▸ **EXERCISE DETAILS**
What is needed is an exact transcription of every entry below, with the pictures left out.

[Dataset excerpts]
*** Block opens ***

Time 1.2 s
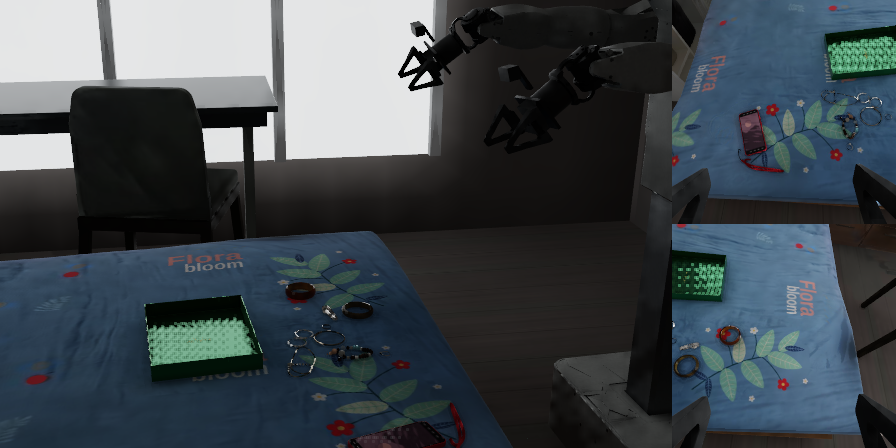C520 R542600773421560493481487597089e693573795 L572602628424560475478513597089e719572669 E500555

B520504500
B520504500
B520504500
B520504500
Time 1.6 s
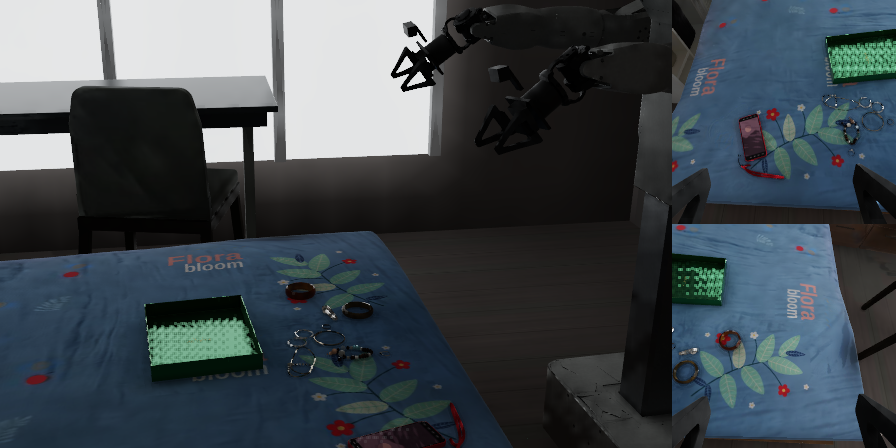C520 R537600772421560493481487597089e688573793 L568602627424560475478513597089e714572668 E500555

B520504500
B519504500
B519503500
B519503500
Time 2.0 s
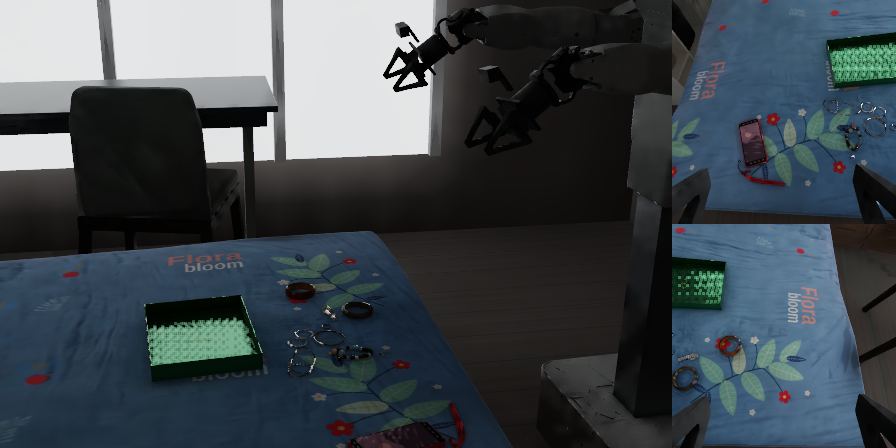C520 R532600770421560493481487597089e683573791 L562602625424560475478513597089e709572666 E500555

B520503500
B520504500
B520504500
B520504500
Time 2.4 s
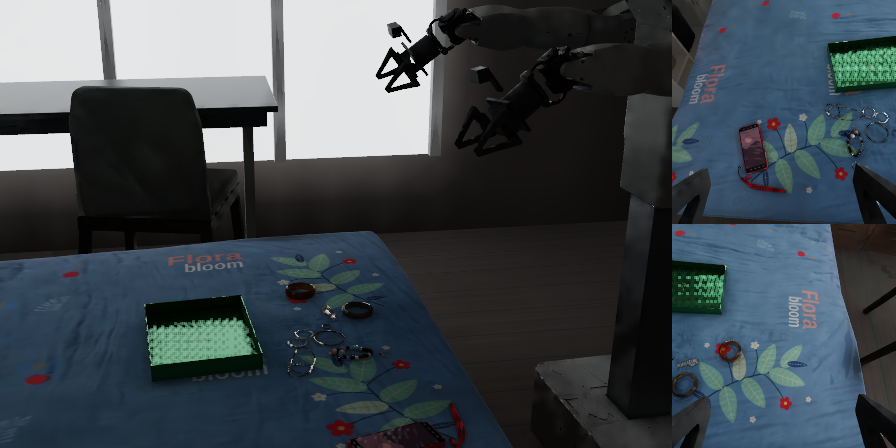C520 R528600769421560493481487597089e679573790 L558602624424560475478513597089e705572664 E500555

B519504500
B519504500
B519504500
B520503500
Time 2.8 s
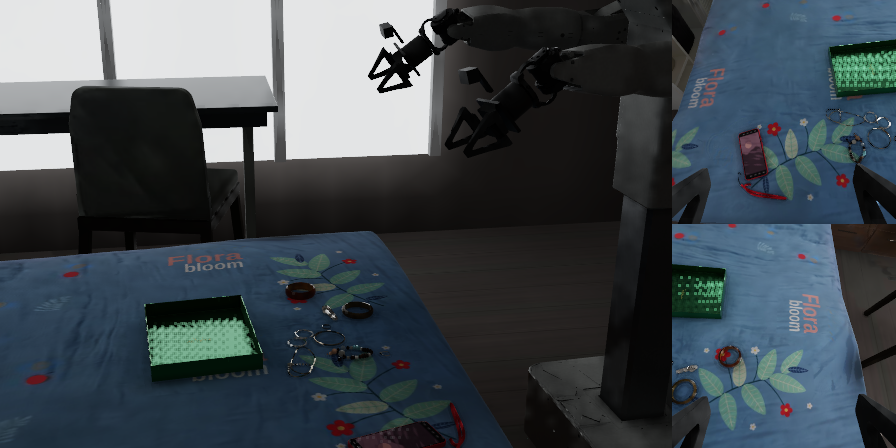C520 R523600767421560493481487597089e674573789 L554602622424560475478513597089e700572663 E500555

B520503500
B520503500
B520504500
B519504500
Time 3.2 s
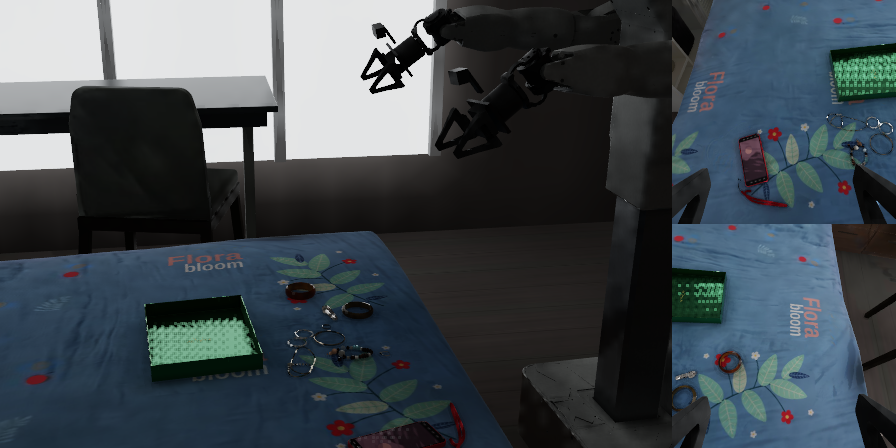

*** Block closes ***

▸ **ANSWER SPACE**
Time 1.2 s
C520 R542600773421560493481487597089e693573795 L572602628424560475478513597089e719572669 E500555

B520504500
B520504500
B520504500
B520504500
Time 1.6 s
C520 R537600772421560493481487597089e688573793 L568602627424560475478513597089e714572668 E500555

B520504500
B519504500
B519503500
B519503500
Time 2.0 s
C520 R532600770421560493481487597089e683573791 L562602625424560475478513597089e709572666 E500555

B520503500
B520504500
B520504500
B520504500
Time 2.4 s
C520 R528600769421560493481487597089e679573790 L558602624424560475478513597089e705572664 E500555

B519504500
B519504500
B519504500
B520503500
Time 2.8 s
C520 R523600767421560493481487597089e674573789 L554602622424560475478513597089e700572663 E500555

B520503500
B520503500
B520504500
B519504500
Time 3.2 s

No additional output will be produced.